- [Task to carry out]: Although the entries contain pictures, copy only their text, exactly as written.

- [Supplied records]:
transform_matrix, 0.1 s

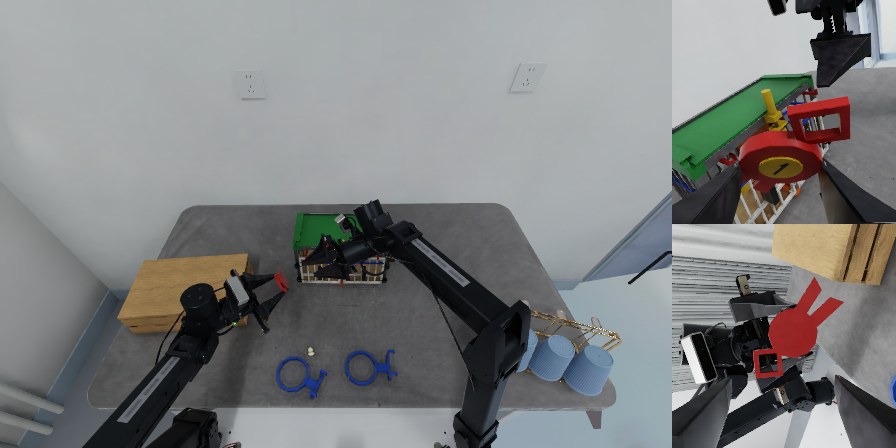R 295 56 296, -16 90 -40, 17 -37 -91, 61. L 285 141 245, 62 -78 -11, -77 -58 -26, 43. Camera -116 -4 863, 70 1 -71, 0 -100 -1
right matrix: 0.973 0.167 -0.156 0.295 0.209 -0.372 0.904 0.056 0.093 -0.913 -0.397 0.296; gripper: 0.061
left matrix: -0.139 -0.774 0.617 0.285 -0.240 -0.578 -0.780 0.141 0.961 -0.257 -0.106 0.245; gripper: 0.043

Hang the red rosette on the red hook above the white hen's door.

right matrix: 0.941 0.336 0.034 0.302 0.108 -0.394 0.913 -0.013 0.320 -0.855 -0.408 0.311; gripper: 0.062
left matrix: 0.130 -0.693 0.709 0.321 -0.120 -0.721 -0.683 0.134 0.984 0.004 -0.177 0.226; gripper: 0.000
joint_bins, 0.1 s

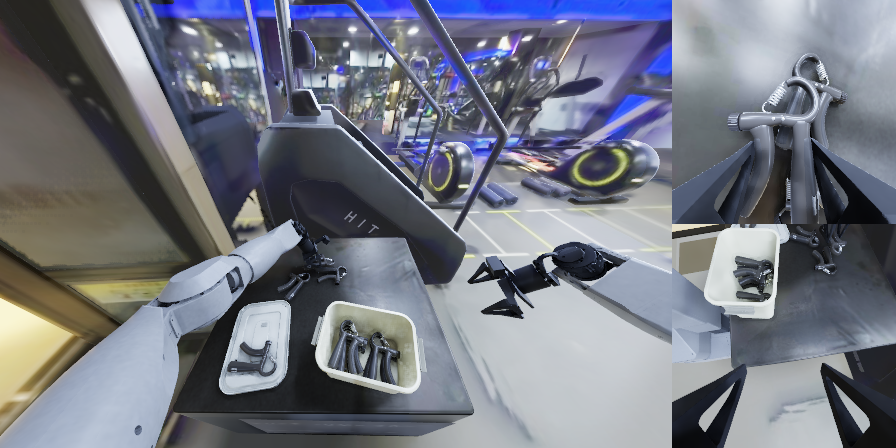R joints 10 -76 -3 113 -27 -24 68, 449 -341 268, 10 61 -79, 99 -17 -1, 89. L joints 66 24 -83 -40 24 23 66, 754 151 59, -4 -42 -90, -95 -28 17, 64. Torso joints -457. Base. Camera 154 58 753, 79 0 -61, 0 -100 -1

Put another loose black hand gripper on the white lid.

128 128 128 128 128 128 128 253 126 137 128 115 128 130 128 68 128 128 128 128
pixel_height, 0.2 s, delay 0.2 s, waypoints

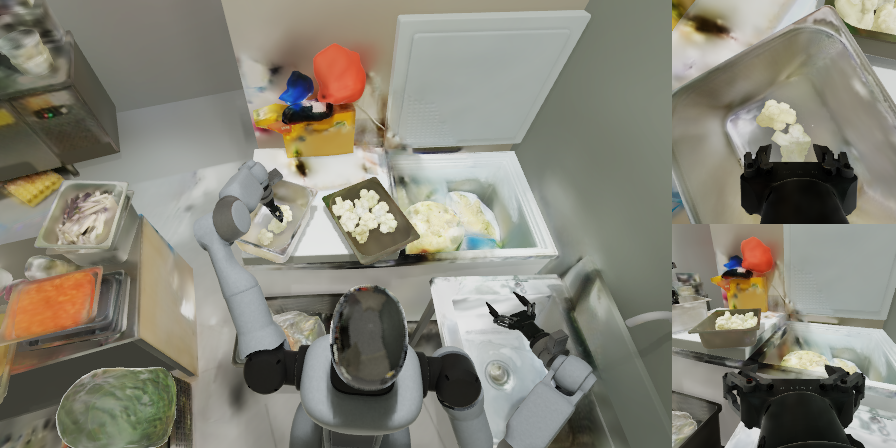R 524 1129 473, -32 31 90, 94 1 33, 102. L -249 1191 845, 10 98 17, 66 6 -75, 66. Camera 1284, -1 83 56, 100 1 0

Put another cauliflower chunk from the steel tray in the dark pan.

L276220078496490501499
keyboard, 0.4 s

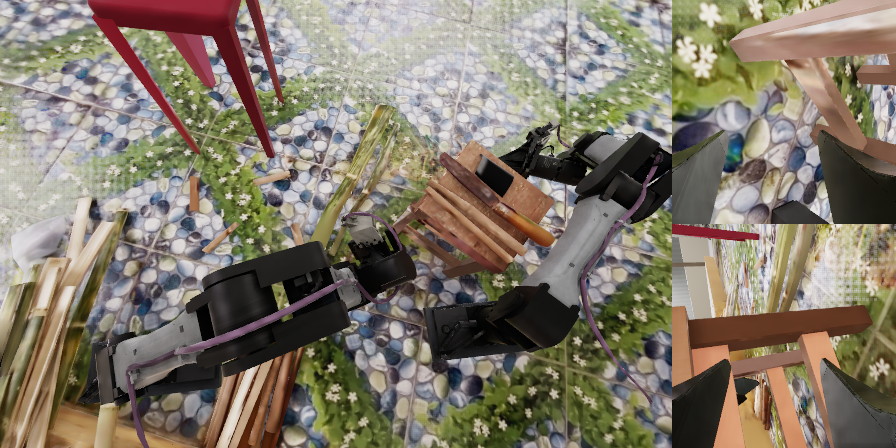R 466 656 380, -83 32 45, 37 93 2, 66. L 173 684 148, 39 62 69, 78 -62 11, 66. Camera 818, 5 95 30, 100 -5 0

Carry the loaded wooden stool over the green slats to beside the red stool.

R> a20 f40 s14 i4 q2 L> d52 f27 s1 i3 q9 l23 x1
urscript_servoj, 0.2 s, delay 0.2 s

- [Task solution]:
transform_matrix, 0.1 s

R 295 56 296, -16 90 -40, 17 -37 -91, 61. L 285 141 245, 62 -78 -11, -77 -58 -26, 43. Camera -116 -4 863, 70 1 -71, 0 -100 -1
right matrix: 0.973 0.167 -0.156 0.295 0.209 -0.372 0.904 0.056 0.093 -0.913 -0.397 0.296; gripper: 0.061
left matrix: -0.139 -0.774 0.617 0.285 -0.240 -0.578 -0.780 0.141 0.961 -0.257 -0.106 0.245; gripper: 0.043

Hang the red rosette on the red hook above the white hen's door.

right matrix: 0.941 0.336 0.034 0.302 0.108 -0.394 0.913 -0.013 0.320 -0.855 -0.408 0.311; gripper: 0.062
left matrix: 0.130 -0.693 0.709 0.321 -0.120 -0.721 -0.683 0.134 0.984 0.004 -0.177 0.226; gripper: 0.000
joint_bins, 0.1 s

R joints 10 -76 -3 113 -27 -24 68, 449 -341 268, 10 61 -79, 99 -17 -1, 89. L joints 66 24 -83 -40 24 23 66, 754 151 59, -4 -42 -90, -95 -28 17, 64. Torso joints -457. Base. Camera 154 58 753, 79 0 -61, 0 -100 -1

Put another loose black hand gripper on the white lid.

128 128 128 128 128 128 128 253 126 137 128 115 128 130 128 68 128 128 128 128
pixel_height, 0.2 s, delay 0.2 s, waypoints

R 524 1129 473, -32 31 90, 94 1 33, 102. L -249 1191 845, 10 98 17, 66 6 -75, 66. Camera 1284, -1 83 56, 100 1 0

Put another cauliflower chunk from the steel tray in the dark pan.

L276220078496490501499
keyboard, 0.4 s

R 466 656 380, -83 32 45, 37 93 2, 66. L 173 684 148, 39 62 69, 78 -62 11, 66. Camera 818, 5 95 30, 100 -5 0

Carry the loaded wooden stool over the green slats to beside the red stool.

R> a20 f40 s14 i4 q2 L> d52 f27 s1 i3 q9 l23 x1
urscript_servoj, 0.2 s, delay 0.2 s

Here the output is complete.